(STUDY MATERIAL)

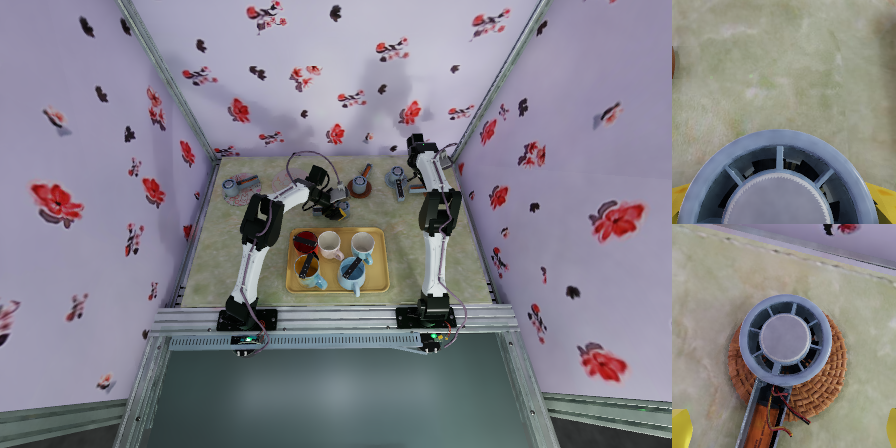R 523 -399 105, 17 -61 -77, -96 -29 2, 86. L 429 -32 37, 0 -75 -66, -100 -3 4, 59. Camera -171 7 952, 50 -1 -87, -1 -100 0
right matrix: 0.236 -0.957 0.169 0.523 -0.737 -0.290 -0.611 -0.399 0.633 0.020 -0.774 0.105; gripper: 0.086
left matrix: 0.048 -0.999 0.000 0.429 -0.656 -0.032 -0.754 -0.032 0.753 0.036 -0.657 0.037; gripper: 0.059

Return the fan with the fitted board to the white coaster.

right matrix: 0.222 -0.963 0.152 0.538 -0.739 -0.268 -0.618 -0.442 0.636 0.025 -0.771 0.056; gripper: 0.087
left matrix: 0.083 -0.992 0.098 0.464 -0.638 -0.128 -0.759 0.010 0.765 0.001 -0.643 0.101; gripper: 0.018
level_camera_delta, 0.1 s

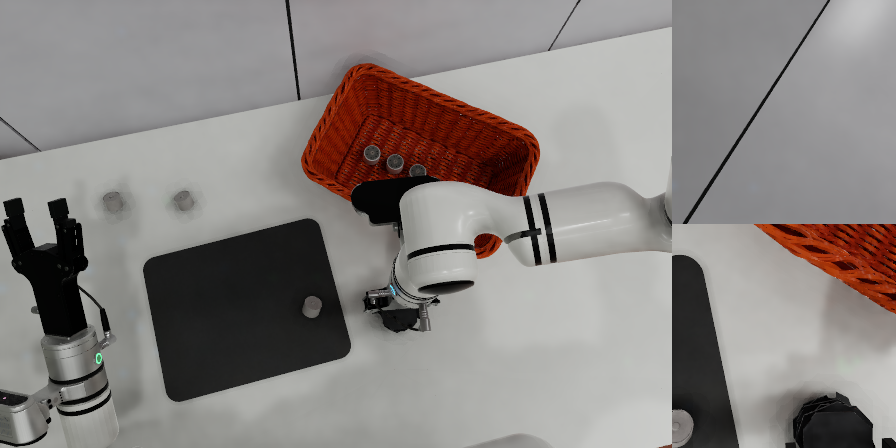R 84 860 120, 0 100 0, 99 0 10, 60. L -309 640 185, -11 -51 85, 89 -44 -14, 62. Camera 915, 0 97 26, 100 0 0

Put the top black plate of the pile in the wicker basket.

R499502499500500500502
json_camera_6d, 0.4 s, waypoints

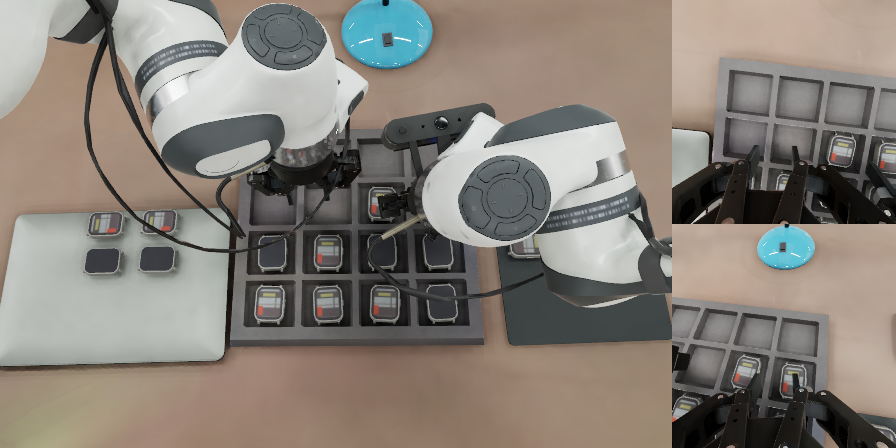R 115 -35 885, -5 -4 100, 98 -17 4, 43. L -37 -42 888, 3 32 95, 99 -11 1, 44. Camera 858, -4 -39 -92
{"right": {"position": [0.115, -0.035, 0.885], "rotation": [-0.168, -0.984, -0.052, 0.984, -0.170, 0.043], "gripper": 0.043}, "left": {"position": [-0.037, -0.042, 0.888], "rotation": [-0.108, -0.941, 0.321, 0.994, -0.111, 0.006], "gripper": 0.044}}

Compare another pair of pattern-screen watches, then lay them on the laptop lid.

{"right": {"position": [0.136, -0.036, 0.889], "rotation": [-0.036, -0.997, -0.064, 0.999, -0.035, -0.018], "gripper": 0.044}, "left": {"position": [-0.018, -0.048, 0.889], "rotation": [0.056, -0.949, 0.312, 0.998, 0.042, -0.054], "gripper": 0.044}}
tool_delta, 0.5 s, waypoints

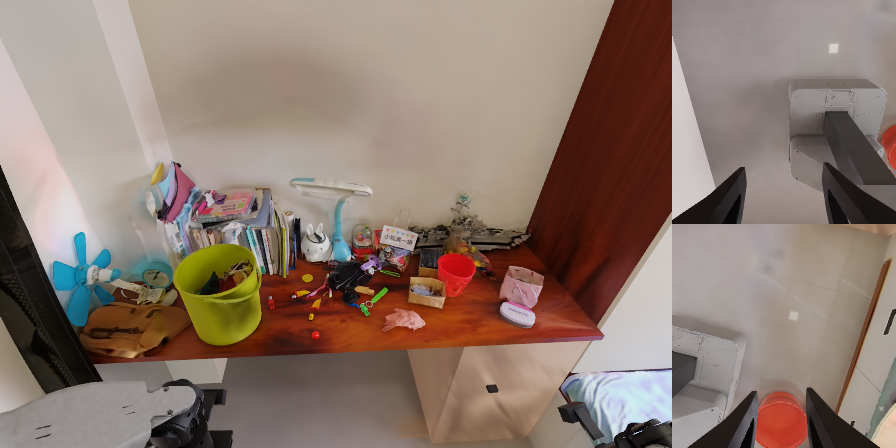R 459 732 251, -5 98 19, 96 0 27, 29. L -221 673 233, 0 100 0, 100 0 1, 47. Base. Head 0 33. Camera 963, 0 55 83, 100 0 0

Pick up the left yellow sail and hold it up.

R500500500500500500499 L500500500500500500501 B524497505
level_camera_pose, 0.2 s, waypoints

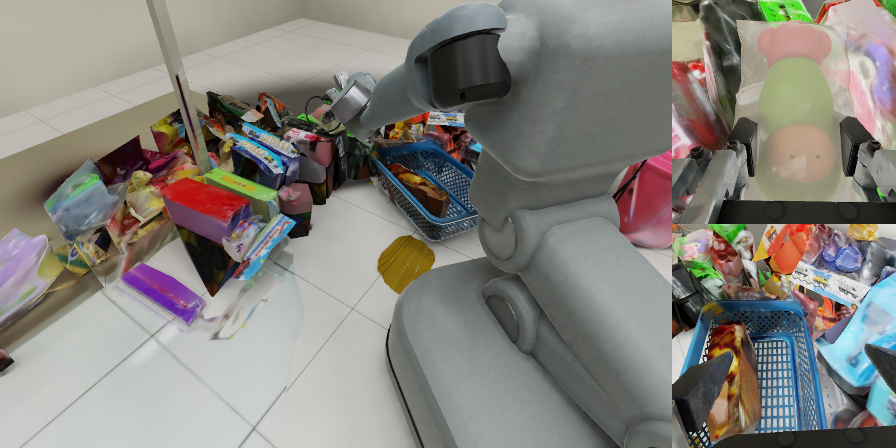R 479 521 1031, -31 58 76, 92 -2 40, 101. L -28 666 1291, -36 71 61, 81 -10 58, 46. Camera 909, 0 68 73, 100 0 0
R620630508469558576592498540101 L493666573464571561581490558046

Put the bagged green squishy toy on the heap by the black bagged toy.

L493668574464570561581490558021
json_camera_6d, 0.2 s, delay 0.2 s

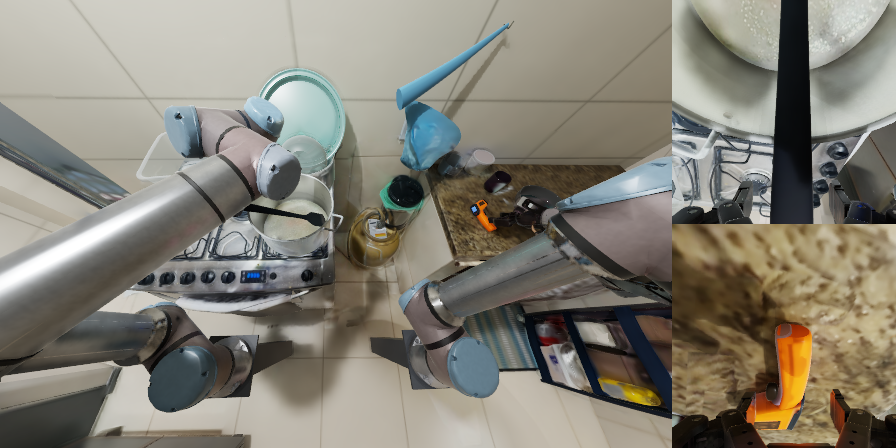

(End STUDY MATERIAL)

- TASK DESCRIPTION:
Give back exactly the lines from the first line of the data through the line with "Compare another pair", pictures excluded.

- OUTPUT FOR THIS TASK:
R 523 -399 105, 17 -61 -77, -96 -29 2, 86. L 429 -32 37, 0 -75 -66, -100 -3 4, 59. Camera -171 7 952, 50 -1 -87, -1 -100 0
right matrix: 0.236 -0.957 0.169 0.523 -0.737 -0.290 -0.611 -0.399 0.633 0.020 -0.774 0.105; gripper: 0.086
left matrix: 0.048 -0.999 0.000 0.429 -0.656 -0.032 -0.754 -0.032 0.753 0.036 -0.657 0.037; gripper: 0.059

Return the fan with the fitted board to the white coaster.

right matrix: 0.222 -0.963 0.152 0.538 -0.739 -0.268 -0.618 -0.442 0.636 0.025 -0.771 0.056; gripper: 0.087
left matrix: 0.083 -0.992 0.098 0.464 -0.638 -0.128 -0.759 0.010 0.765 0.001 -0.643 0.101; gripper: 0.018
level_camera_delta, 0.1 s

R 84 860 120, 0 100 0, 99 0 10, 60. L -309 640 185, -11 -51 85, 89 -44 -14, 62. Camera 915, 0 97 26, 100 0 0

Put the top black plate of the pile in the wicker basket.

R499502499500500500502
json_camera_6d, 0.4 s, waypoints

R 115 -35 885, -5 -4 100, 98 -17 4, 43. L -37 -42 888, 3 32 95, 99 -11 1, 44. Camera 858, -4 -39 -92
{"right": {"position": [0.115, -0.035, 0.885], "rotation": [-0.168, -0.984, -0.052, 0.984, -0.170, 0.043], "gripper": 0.043}, "left": {"position": [-0.037, -0.042, 0.888], "rotation": [-0.108, -0.941, 0.321, 0.994, -0.111, 0.006], "gripper": 0.044}}

Compare another pair of pattern-screen watches, then lay them on the laptop lid.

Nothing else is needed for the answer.